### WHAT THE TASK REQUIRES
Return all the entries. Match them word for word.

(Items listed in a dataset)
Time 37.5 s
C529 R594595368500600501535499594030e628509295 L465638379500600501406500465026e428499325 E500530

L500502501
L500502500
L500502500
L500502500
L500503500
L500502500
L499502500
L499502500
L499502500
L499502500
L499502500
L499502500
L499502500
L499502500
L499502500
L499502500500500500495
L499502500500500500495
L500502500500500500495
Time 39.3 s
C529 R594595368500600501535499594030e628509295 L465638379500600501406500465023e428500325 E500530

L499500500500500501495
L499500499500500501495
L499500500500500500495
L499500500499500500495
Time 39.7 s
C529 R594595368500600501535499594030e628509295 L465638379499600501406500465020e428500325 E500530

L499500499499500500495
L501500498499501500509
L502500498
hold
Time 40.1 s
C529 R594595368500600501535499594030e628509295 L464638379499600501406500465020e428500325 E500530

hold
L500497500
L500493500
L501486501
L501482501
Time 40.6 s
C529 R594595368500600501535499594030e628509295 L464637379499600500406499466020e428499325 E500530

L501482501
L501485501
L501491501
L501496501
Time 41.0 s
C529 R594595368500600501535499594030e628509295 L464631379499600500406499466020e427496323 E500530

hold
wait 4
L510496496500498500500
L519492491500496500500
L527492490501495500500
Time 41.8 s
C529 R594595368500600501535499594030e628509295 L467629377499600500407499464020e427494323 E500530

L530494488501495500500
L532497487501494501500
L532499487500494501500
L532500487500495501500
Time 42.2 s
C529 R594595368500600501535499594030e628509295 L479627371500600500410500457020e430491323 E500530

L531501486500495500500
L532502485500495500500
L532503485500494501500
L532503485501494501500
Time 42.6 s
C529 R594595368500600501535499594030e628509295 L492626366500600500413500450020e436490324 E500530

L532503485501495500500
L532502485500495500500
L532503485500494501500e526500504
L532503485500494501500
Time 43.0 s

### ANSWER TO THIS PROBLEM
Time 37.5 s
C529 R594595368500600501535499594030e628509295 L465638379500600501406500465026e428499325 E500530

L500502501
L500502500
L500502500
L500502500
L500503500
L500502500
L499502500
L499502500
L499502500
L499502500
L499502500
L499502500
L499502500
L499502500
L499502500
L499502500500500500495
L499502500500500500495
L500502500500500500495
Time 39.3 s
C529 R594595368500600501535499594030e628509295 L465638379500600501406500465023e428500325 E500530

L499500500500500501495
L499500499500500501495
L499500500500500500495
L499500500499500500495
Time 39.7 s
C529 R594595368500600501535499594030e628509295 L465638379499600501406500465020e428500325 E500530

L499500499499500500495
L501500498499501500509
L502500498
hold
Time 40.1 s
C529 R594595368500600501535499594030e628509295 L464638379499600501406500465020e428500325 E500530

hold
L500497500
L500493500
L501486501
L501482501
Time 40.6 s
C529 R594595368500600501535499594030e628509295 L464637379499600500406499466020e428499325 E500530

L501482501
L501485501
L501491501
L501496501
Time 41.0 s
C529 R594595368500600501535499594030e628509295 L464631379499600500406499466020e427496323 E500530

hold
wait 4
L510496496500498500500
L519492491500496500500
L527492490501495500500
Time 41.8 s
C529 R594595368500600501535499594030e628509295 L467629377499600500407499464020e427494323 E500530

L530494488501495500500
L532497487501494501500
L532499487500494501500
L532500487500495501500
Time 42.2 s
C529 R594595368500600501535499594030e628509295 L479627371500600500410500457020e430491323 E500530

L531501486500495500500
L532502485500495500500
L532503485500494501500
L532503485501494501500
Time 42.6 s
C529 R594595368500600501535499594030e628509295 L492626366500600500413500450020e436490324 E500530

L532503485501495500500
L532502485500495500500
L532503485500494501500e526500504
L532503485500494501500
Time 43.0 s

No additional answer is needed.